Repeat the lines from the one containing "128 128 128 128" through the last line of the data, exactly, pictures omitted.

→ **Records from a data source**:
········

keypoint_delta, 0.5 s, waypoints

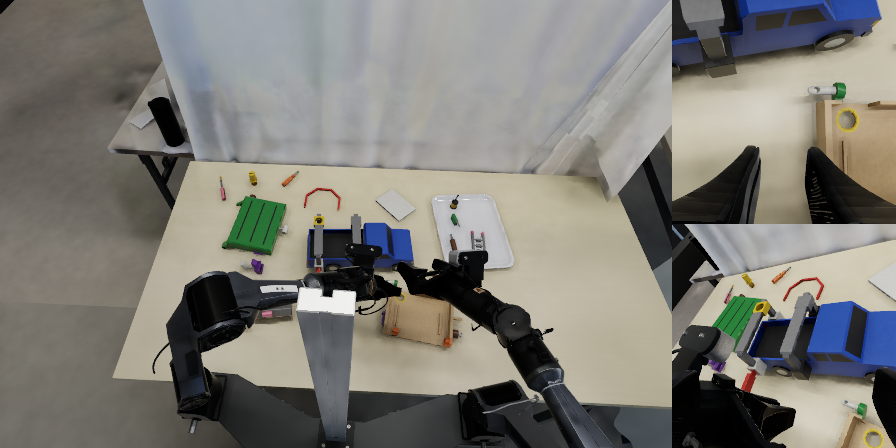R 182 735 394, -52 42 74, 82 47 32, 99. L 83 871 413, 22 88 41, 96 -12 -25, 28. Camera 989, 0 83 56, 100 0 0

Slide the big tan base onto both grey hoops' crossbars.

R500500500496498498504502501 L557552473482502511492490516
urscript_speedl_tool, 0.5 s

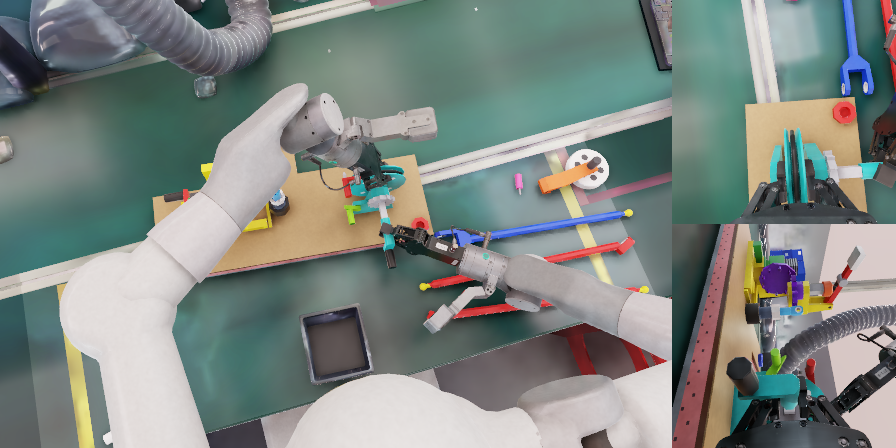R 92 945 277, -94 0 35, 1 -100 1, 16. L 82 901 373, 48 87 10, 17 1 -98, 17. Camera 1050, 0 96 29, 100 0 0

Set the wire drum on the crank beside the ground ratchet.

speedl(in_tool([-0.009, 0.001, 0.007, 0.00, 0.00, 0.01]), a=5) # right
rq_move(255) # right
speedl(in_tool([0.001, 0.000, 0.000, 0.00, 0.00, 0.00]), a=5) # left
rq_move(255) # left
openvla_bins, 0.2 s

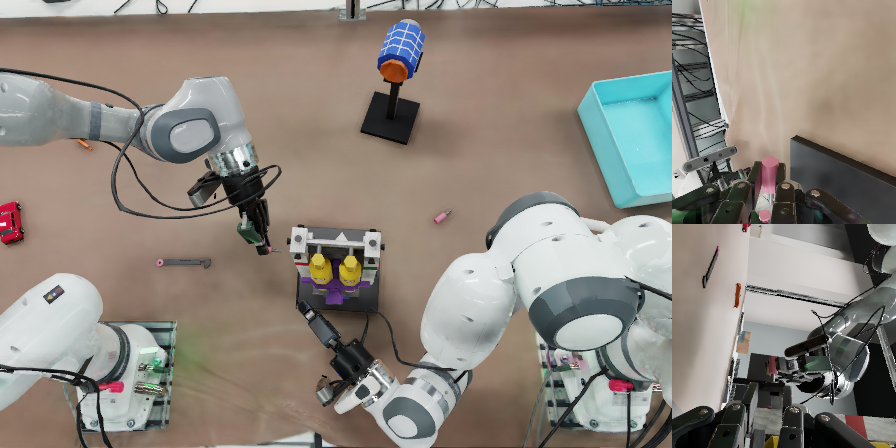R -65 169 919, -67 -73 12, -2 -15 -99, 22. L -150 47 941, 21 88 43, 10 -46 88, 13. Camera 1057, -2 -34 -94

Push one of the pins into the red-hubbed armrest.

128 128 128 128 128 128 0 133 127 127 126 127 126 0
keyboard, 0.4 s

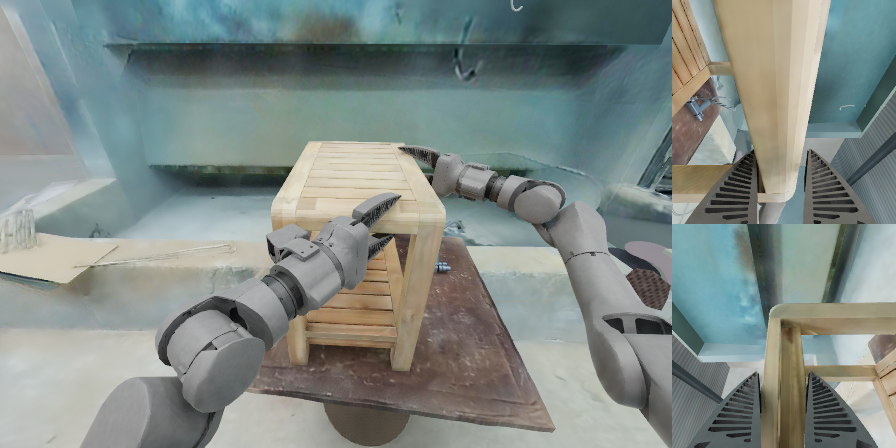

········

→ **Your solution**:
128 128 128 128 128 128 0 133 127 127 126 127 126 0
keyboard, 0.4 s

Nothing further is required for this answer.